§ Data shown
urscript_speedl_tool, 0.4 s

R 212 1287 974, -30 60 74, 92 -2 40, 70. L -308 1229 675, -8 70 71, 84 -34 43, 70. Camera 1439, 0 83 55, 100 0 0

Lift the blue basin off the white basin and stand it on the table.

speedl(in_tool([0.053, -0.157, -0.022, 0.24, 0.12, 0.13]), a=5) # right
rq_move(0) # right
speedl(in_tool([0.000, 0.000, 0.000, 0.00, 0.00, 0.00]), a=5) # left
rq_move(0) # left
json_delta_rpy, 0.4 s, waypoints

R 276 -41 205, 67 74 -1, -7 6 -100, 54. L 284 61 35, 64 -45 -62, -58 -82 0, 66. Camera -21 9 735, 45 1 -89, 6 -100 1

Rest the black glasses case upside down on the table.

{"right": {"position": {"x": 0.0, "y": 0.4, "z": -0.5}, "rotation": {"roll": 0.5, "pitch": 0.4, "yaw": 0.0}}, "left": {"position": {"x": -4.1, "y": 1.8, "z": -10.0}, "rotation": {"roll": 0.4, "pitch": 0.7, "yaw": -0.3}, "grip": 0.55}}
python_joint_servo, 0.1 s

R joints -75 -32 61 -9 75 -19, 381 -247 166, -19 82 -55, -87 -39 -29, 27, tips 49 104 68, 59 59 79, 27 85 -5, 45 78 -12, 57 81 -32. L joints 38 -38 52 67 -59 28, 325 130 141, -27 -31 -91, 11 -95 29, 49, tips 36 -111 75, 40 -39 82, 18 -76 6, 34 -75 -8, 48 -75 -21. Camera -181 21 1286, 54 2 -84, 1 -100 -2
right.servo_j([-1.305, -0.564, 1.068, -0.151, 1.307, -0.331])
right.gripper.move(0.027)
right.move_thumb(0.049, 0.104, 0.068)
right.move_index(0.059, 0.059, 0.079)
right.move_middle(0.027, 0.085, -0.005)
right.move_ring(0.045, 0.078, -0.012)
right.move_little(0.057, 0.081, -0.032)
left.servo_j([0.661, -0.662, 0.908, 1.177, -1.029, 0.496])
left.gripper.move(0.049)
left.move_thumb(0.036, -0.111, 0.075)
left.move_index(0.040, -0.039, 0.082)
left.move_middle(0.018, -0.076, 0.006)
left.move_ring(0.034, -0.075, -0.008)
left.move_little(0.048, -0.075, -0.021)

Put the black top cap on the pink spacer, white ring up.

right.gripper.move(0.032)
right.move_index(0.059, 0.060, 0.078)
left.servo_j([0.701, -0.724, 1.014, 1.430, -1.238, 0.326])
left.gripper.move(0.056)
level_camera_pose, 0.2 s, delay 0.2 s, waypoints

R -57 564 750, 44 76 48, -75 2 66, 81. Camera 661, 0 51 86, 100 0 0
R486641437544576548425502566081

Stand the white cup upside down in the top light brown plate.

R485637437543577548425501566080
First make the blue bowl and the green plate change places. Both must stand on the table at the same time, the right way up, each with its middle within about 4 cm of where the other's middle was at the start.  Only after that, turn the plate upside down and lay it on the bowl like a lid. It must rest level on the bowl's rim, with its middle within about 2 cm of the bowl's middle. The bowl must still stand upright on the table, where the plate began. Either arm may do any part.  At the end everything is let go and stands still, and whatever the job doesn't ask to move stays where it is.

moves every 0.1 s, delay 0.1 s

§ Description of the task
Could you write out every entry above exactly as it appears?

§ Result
urscript_speedl_tool, 0.4 s

R 212 1287 974, -30 60 74, 92 -2 40, 70. L -308 1229 675, -8 70 71, 84 -34 43, 70. Camera 1439, 0 83 55, 100 0 0

Lift the blue basin off the white basin and stand it on the table.

speedl(in_tool([0.053, -0.157, -0.022, 0.24, 0.12, 0.13]), a=5) # right
rq_move(0) # right
speedl(in_tool([0.000, 0.000, 0.000, 0.00, 0.00, 0.00]), a=5) # left
rq_move(0) # left
json_delta_rpy, 0.4 s, waypoints

R 276 -41 205, 67 74 -1, -7 6 -100, 54. L 284 61 35, 64 -45 -62, -58 -82 0, 66. Camera -21 9 735, 45 1 -89, 6 -100 1

Rest the black glasses case upside down on the table.

{"right": {"position": {"x": 0.0, "y": 0.4, "z": -0.5}, "rotation": {"roll": 0.5, "pitch": 0.4, "yaw": 0.0}}, "left": {"position": {"x": -4.1, "y": 1.8, "z": -10.0}, "rotation": {"roll": 0.4, "pitch": 0.7, "yaw": -0.3}, "grip": 0.55}}
python_joint_servo, 0.1 s

R joints -75 -32 61 -9 75 -19, 381 -247 166, -19 82 -55, -87 -39 -29, 27, tips 49 104 68, 59 59 79, 27 85 -5, 45 78 -12, 57 81 -32. L joints 38 -38 52 67 -59 28, 325 130 141, -27 -31 -91, 11 -95 29, 49, tips 36 -111 75, 40 -39 82, 18 -76 6, 34 -75 -8, 48 -75 -21. Camera -181 21 1286, 54 2 -84, 1 -100 -2
right.servo_j([-1.305, -0.564, 1.068, -0.151, 1.307, -0.331])
right.gripper.move(0.027)
right.move_thumb(0.049, 0.104, 0.068)
right.move_index(0.059, 0.059, 0.079)
right.move_middle(0.027, 0.085, -0.005)
right.move_ring(0.045, 0.078, -0.012)
right.move_little(0.057, 0.081, -0.032)
left.servo_j([0.661, -0.662, 0.908, 1.177, -1.029, 0.496])
left.gripper.move(0.049)
left.move_thumb(0.036, -0.111, 0.075)
left.move_index(0.040, -0.039, 0.082)
left.move_middle(0.018, -0.076, 0.006)
left.move_ring(0.034, -0.075, -0.008)
left.move_little(0.048, -0.075, -0.021)

Put the black top cap on the pink spacer, white ring up.

right.gripper.move(0.032)
right.move_index(0.059, 0.060, 0.078)
left.servo_j([0.701, -0.724, 1.014, 1.430, -1.238, 0.326])
left.gripper.move(0.056)
level_camera_pose, 0.2 s, delay 0.2 s, waypoints

R -57 564 750, 44 76 48, -75 2 66, 81. Camera 661, 0 51 86, 100 0 0
R486641437544576548425502566081

Stand the white cup upside down in the top light brown plate.

R485637437543577548425501566080
First make the blue bowl and the green plate change places. Both must stand on the table at the same time, the right way up, each with its middle within about 4 cm of where the other's middle was at the start.  Only after that, turn the plate upside down and lay it on the bowl like a lid. It must rest level on the bowl's rim, with its middle within about 2 cm of the bowl's middle. The bowl must still stand upright on the table, where the plate began. Either arm may do any part.  At the end everything is let go and stands still, and whatever the job doesn't ask to move stays where it is.

moves every 0.1 s, delay 0.1 s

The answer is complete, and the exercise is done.